Aliás, acho que é isso o que mais aterroriza um jovem quando pensa na morte: a não realização de nenhum de seus sonhos.
Mais tarde, a vida se encarregará de aniquilar boa parte de suas utopias, tornar-se-á um adulto talvez cético, cínico, vergado ao peso do trabalho consumidor que a necessidade lhe impõe. Poucos realizam seus sonhos. E, no entanto, mesmo afundados numa vida frustrada, numa existência dura, triste e trabalhosa, seus olhos ainda são capazes de brilhar. O homem, a mulher, não perdem a sensibilidade. Emocionam-se ao assistir um filme, ao ouvir uma música, ao ler um livro, um post, um discurso… A própria angústia acumulada em sua alma converte-se numa espécie de uísque envelhecido, que lhe permite fruir melhor, e de maneira mais profunda, o que Drummond chamava de “sentimento do mundo”.
Afinal, o que é perder, o que é ganhar?
A jovem torturada numa masmorra sinistra de Belo Horizonte deve ter pensado que era seu fim. Imagino que o pior momento, todavia, adveio após sua liberdade, quando assiste a ditadura espreguiçar-se com a segurança de quem se sente na manhã de seu poder. Dilma volta para casa de seus familiares, assim como outros jovens que tiveram a sorte de saírem vivos da cadeia, com o espírito alquebrado, um travo amargo na boca, uma dor na alma muito superior à que sentia em seu corpo machucado.
A brutalidade vencera. Toda aquela ladainha acerca de revoluções, anseios de liberdade, grandeza espiritual do povo, havia escorrido pelo ralo da história. Dilma voltará a estudar e tentará se tornar uma pacata funcionária.

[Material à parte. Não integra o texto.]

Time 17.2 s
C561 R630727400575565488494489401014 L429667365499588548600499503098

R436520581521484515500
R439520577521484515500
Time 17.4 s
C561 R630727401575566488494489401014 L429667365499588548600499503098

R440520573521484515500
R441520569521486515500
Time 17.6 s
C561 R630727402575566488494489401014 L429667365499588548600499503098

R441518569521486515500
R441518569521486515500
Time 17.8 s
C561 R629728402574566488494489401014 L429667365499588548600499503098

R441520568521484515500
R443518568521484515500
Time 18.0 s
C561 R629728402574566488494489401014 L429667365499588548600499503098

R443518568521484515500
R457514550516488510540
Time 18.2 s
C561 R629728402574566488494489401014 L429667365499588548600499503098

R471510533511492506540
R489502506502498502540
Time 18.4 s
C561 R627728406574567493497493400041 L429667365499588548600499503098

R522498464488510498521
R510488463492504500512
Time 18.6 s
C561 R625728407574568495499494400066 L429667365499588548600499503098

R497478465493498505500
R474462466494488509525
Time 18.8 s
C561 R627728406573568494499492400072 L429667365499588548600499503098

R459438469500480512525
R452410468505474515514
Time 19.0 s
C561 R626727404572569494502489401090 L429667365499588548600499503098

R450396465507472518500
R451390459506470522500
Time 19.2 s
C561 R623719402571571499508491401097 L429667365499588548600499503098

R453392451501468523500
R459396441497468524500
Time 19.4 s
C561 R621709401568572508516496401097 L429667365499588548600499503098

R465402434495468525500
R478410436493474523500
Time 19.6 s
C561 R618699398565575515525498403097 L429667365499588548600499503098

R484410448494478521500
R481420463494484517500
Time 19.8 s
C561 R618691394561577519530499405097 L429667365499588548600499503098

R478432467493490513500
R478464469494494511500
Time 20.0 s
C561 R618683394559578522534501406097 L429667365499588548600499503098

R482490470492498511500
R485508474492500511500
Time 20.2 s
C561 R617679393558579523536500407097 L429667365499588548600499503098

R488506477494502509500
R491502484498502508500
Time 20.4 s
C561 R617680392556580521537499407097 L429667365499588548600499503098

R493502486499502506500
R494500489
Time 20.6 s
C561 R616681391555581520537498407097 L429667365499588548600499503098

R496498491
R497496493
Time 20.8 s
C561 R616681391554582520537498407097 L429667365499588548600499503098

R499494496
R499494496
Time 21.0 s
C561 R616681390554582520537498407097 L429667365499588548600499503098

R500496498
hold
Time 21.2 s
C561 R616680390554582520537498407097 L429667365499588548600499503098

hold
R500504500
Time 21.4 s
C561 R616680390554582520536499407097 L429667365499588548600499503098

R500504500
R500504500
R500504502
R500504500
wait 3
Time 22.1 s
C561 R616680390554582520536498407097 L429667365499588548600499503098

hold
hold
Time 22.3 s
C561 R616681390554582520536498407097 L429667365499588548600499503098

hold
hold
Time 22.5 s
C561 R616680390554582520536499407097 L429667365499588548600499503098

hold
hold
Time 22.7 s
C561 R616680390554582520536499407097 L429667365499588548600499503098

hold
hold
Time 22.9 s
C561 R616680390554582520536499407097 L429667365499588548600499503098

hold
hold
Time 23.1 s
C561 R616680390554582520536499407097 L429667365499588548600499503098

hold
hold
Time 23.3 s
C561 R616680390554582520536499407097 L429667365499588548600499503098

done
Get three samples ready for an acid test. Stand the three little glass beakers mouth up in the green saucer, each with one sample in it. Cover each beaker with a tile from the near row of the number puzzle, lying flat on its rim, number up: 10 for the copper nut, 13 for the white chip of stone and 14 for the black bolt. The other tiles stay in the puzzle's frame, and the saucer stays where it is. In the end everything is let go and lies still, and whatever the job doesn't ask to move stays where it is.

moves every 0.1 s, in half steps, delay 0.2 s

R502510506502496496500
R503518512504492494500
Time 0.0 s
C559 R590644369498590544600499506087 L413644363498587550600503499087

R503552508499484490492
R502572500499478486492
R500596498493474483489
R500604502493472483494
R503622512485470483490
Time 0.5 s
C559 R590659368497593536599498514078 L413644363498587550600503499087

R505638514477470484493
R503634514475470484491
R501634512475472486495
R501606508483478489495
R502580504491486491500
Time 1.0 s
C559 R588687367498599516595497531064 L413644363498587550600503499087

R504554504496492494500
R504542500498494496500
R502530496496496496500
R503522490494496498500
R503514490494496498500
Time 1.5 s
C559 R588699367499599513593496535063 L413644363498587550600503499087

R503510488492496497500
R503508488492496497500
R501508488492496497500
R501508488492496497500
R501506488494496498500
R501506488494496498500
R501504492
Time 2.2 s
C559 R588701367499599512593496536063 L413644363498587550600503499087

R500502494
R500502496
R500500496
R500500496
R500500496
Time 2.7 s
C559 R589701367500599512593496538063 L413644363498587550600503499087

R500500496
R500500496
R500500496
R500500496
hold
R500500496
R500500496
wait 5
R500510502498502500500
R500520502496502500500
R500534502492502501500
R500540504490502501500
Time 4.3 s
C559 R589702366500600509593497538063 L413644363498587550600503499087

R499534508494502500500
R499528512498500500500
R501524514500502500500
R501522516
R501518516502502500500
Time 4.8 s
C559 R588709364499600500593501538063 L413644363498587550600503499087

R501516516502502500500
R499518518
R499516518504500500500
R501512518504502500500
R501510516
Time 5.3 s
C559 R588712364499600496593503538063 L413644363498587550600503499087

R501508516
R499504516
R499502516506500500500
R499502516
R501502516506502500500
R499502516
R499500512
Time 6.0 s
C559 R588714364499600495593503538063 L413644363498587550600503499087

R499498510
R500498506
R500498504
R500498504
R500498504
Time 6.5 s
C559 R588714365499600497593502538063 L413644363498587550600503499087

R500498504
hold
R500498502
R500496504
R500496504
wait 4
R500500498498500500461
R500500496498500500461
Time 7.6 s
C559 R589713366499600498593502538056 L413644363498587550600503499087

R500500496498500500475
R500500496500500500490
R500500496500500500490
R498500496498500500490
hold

No entanto, a história é mesmo uma caixinha de surpresas.
Ou então interpretamos errado. Aquela prisioneira não experimentava nenhuma derrota. Ao mesmo tempo em que era torturada, seu espírito se fortalecia na mesma proporção que seu adversário se debilitava. Contudo, de que adversário falamos? Os militares? As classes dominantes? Ideias?
Os filósofos, apesar de empreenderem esforços genuinamente heróicos para devassarem um pouco o mistério que nos cerca, ainda não descobriram nada. Tanto é que hoje a filosofia se tornou uma espécie de estética para malucos. A filosofia, de tanto se perder na escuridão do universo, tornou-se delirante, revoltada, esquizofrênica. Passou a renegar a si mesma, atacar a linguagem, as certezas, o conceito de verdade, e a frequentar o bas fond das artes malditas.
Nada mais concreto, porém, do que a dor. É a partir do conceito de dor, fome, desespero, que aquela insegurança ontológica, algo ridícula, de que o mundo não existe, ou o homem não existe, desaparece. A dor impulsiona o pensamento em direção à luz. O ser precisa sobreviver, trabalhar, crescer. O homem existe, não porque pensa, mas porque sente fome.
A máxima do velho Espinoza, aquele modesto oculista que passou a vida num apartamento de cômodo e meio, ainda brilha como um farol para os navegantes perdidos. O ser almeja permanecer em si mesmo, perseverar. Nossa maior ambição, portanto, nada mais é do que sermos o que nós essencialmente somos, em plenitude.
Claro, nem todos nos tornamos presidentes da república, ganhadores do prêmio nobel, revolucionários da ciência, da tecnologia, ou da política. Chegamos a 7 bilhões de almas, em breve seremos 8,9,10 bilhões. O espaço para gênios se afunila. Em breve, viveremos uma era em que os grandes salvadores da humanidade serão pacatos e medíocres secretários da ONU. Os ganhadores do prêmio Nobel auferem um bem vindo milhão de dólares, mas não são mais lidos nem entre os literatos. Eu não os leio. Ainda tenho tantos clássicos na estante e a vida é tão curta!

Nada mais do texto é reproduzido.